When trying to compress systematically what historically Western philosophers had to say on the matter, it seems to me that the most trenchant socially relevant functions of the beautiful are the following, which slightly overlap:

  1. the heuristic and expressive function: Beauty puts us in touch with our un-/sub-/pre-conscious intellectual capacities and helps us express the ineffable/counterfactual.
  2. the hermeneutic and representative function: Beauty conveys symbols of meaning/sense/purpose/“fit” and can help us identify and express our innermost desires and ultimate destination.
  3. the innovative and transformative function: The quest for the beautiful ceaselessly drives the creation of novelty/change/amelioration—from a holistic perspective.
  4. the restorative and reconciliatory function: Beauty is indicative of life lived well and can serve as a regulative/aspirational ideal for identifying and strengthening forms of non-alienated labor as well as of pursuits essential to the human condition.

The above are plentiful reasons to care for the beautiful, to look after beauty, and to pay attention to the teachings of contemporary philosophers when it comes to probing the implications of aesthetically grounded or founded relationships. 

Yet, the history of Western philosophizing on beauty is not one of one-directional progress. Insights were gained and refined over the centuries while, at the same time, profundities of previous eras were lost. This is particularly noteworthy regarding the theological dimension that characterized the discourse on the beautiful in antiquity and, in good part, up until the nineteenth century. Omnis ad maiorem gloriam Dei (“All for the greater glory of God”) was the motto of many a great artist, poet, and composer throughout the entire history of Christianity, for instance. Similarly, to identify traces of the Sacred in the aesthetic object as well as in the subject that produced or beheld it was par for the course in philosophical treatments of the matter from Plato to Hegel. 

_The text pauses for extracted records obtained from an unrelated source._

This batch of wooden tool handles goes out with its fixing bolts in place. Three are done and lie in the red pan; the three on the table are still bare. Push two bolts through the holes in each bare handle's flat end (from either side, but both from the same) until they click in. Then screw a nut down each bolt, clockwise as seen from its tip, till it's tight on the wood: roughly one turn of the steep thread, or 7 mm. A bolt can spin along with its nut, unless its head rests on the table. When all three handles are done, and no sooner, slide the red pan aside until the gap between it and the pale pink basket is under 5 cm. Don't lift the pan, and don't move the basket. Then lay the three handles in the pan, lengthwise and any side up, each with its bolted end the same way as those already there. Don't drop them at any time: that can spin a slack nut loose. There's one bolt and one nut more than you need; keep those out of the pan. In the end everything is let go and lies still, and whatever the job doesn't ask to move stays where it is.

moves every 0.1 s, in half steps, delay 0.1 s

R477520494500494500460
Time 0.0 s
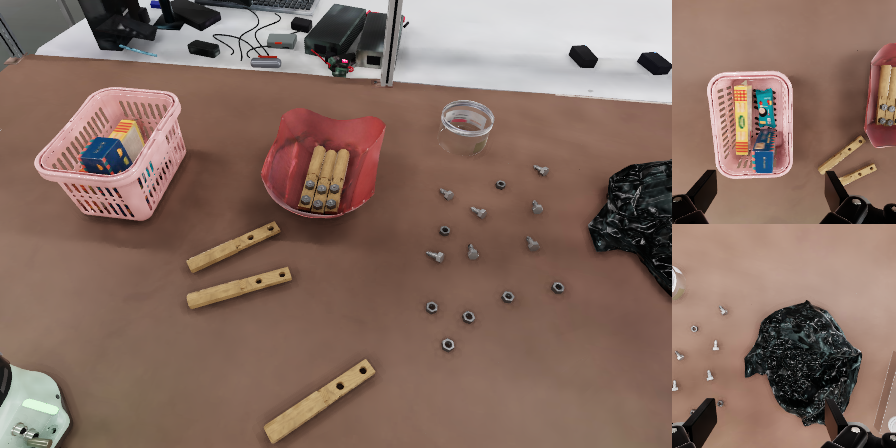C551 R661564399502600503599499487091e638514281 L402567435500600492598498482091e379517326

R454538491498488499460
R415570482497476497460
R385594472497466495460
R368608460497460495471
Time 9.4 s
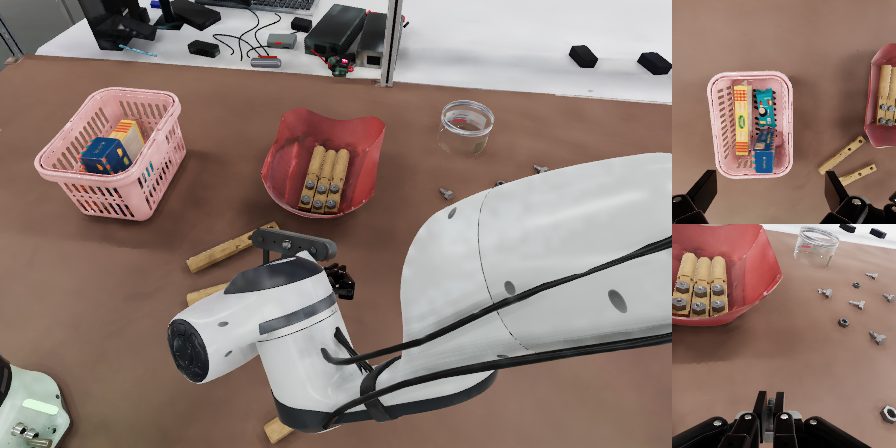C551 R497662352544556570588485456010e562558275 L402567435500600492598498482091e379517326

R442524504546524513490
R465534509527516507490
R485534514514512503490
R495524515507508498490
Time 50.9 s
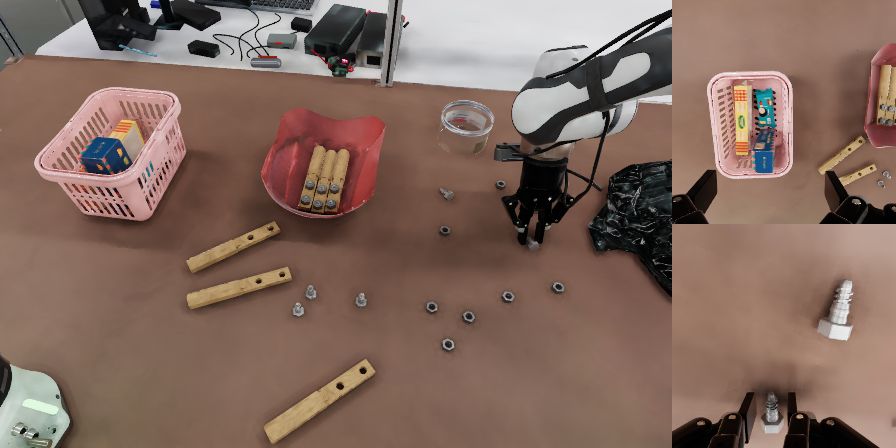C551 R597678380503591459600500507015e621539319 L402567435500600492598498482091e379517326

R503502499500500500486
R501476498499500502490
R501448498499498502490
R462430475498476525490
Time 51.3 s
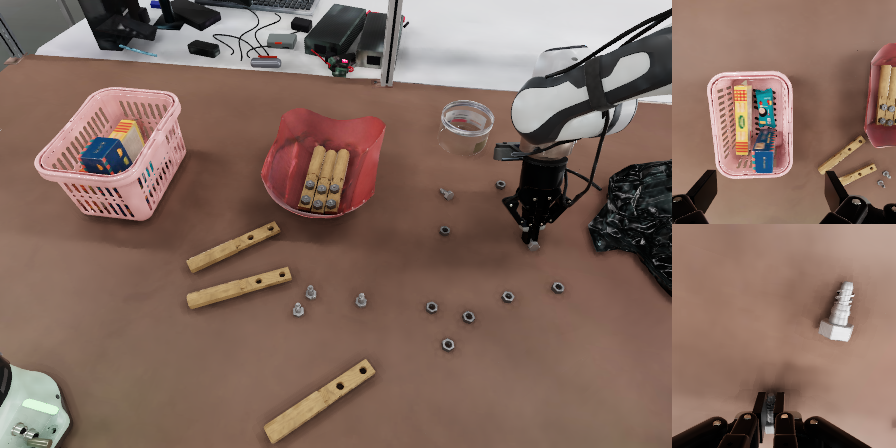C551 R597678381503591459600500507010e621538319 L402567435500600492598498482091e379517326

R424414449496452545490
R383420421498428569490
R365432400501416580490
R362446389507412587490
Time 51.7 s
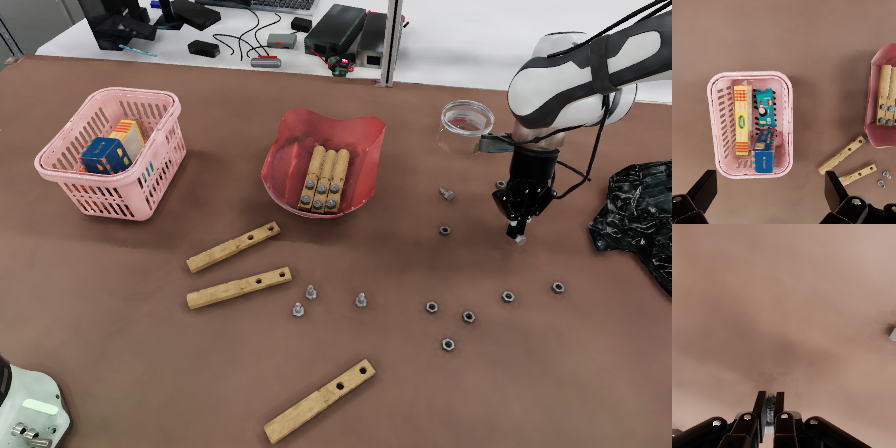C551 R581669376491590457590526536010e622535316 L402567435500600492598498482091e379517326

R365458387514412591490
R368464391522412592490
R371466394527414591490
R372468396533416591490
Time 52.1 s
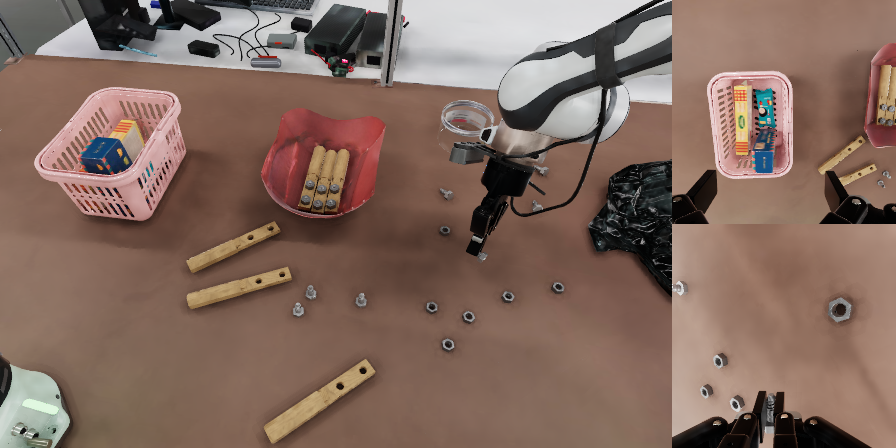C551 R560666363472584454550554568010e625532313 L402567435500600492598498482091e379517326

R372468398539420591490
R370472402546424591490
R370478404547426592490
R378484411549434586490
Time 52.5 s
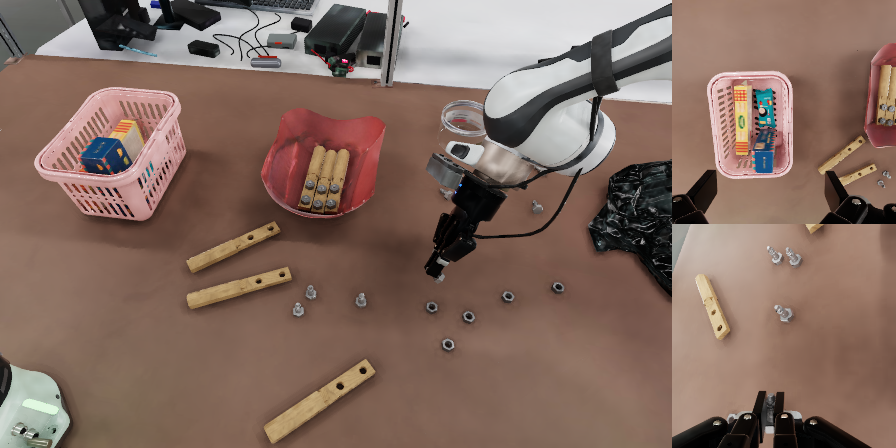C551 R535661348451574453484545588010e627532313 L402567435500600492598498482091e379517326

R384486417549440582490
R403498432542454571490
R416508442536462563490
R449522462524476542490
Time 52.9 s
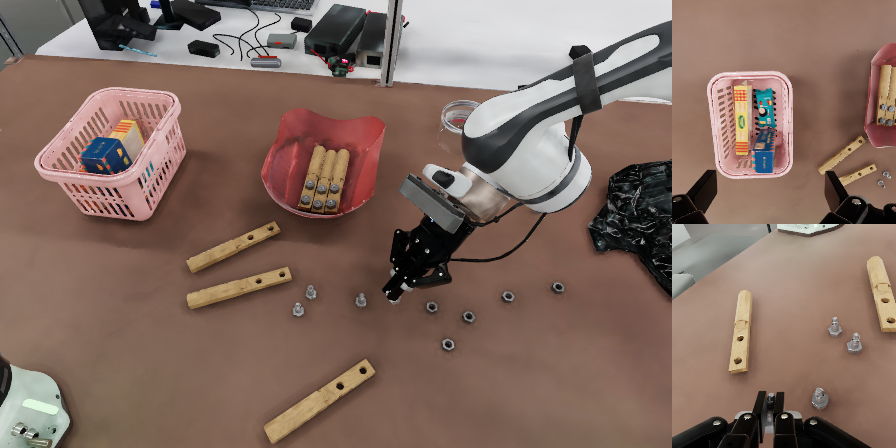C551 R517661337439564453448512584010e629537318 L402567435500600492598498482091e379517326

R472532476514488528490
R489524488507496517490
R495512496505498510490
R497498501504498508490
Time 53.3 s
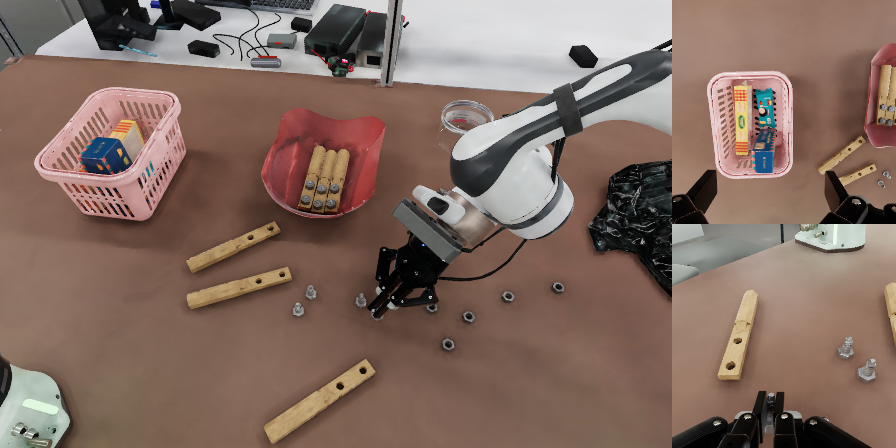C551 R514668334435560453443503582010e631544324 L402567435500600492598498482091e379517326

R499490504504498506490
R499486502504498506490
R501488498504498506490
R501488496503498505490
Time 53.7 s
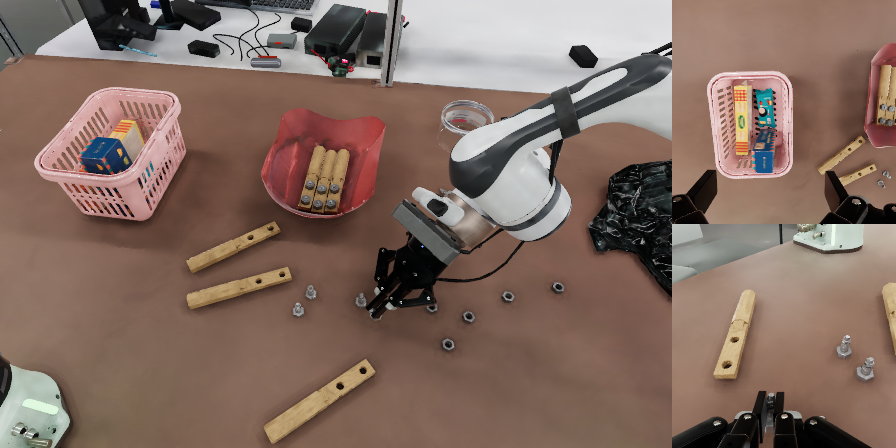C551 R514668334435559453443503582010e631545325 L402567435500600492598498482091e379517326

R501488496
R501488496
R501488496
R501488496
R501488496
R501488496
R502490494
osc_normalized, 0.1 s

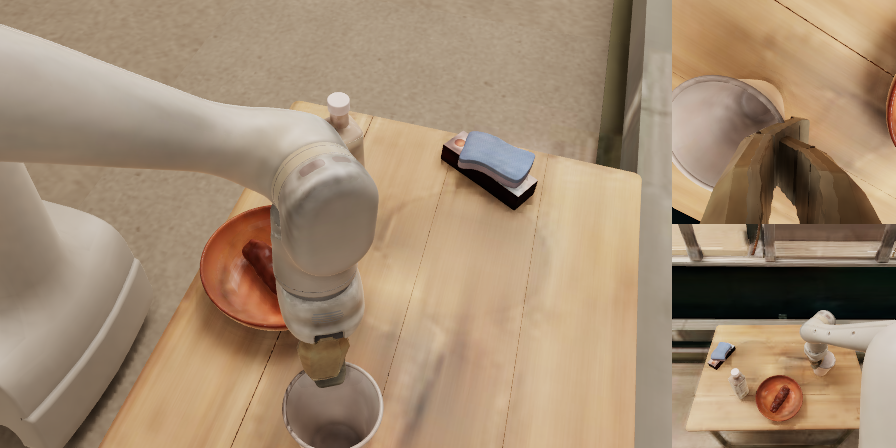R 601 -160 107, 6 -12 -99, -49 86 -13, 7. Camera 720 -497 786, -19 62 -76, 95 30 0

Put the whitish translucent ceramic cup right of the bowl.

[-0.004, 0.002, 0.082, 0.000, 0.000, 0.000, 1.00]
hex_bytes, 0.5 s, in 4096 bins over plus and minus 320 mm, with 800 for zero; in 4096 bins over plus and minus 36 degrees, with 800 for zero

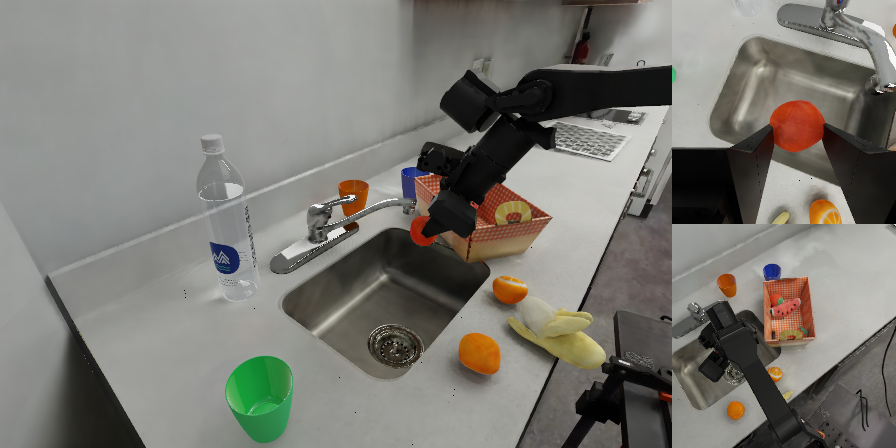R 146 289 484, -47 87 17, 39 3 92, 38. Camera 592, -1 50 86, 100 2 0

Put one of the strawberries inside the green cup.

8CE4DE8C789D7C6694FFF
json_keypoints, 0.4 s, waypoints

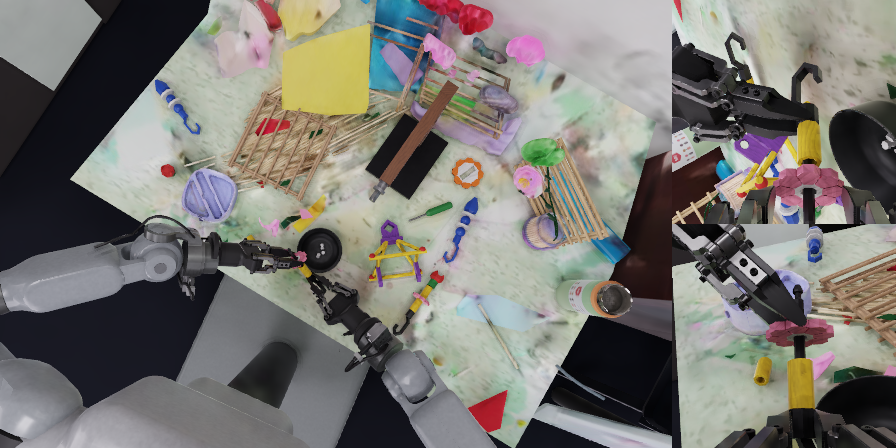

It seems doubtful whether contemporary philosophy can, or should even try to, do without this dimension. This is not to say that we need to, or could, return to the aesthetic dogmatism of yesteryear, which at times operated from the assumption that there was a God-given sensus communis for aesthetic appreciation that, once correctly identified by master metaphysicians, would lead to error-proof certainties in aesthetical judgments. The modern turn to a critique of the subject, its capacities as well as its ineradicable involvement in what constitutes aesthetic encounters, must not be revoked, not least because it helps us discern what is genuinely beautiful from what pleases us for sundry other reasons (be they moral, metaphysical, or hedonistic). 

And we should not go so far as to eliminate the sense of awe from the aesthetic experience. The fact that a clear sense of something sacred in aesthetic encounters prevailed for over two thousand years, giving rise, time and again, to many a philosophical-theological reflection, should alert us to the possibility that a transcending dimension might, far from being an eliminable add-on, constitute an immanent aspect of the aesthetic experience. Seen in this vein, the analysis of aesthetic phenomena comes round to corroborating the adage that a half philosophy leads us away from God, whereas a whole philosophy leads us back.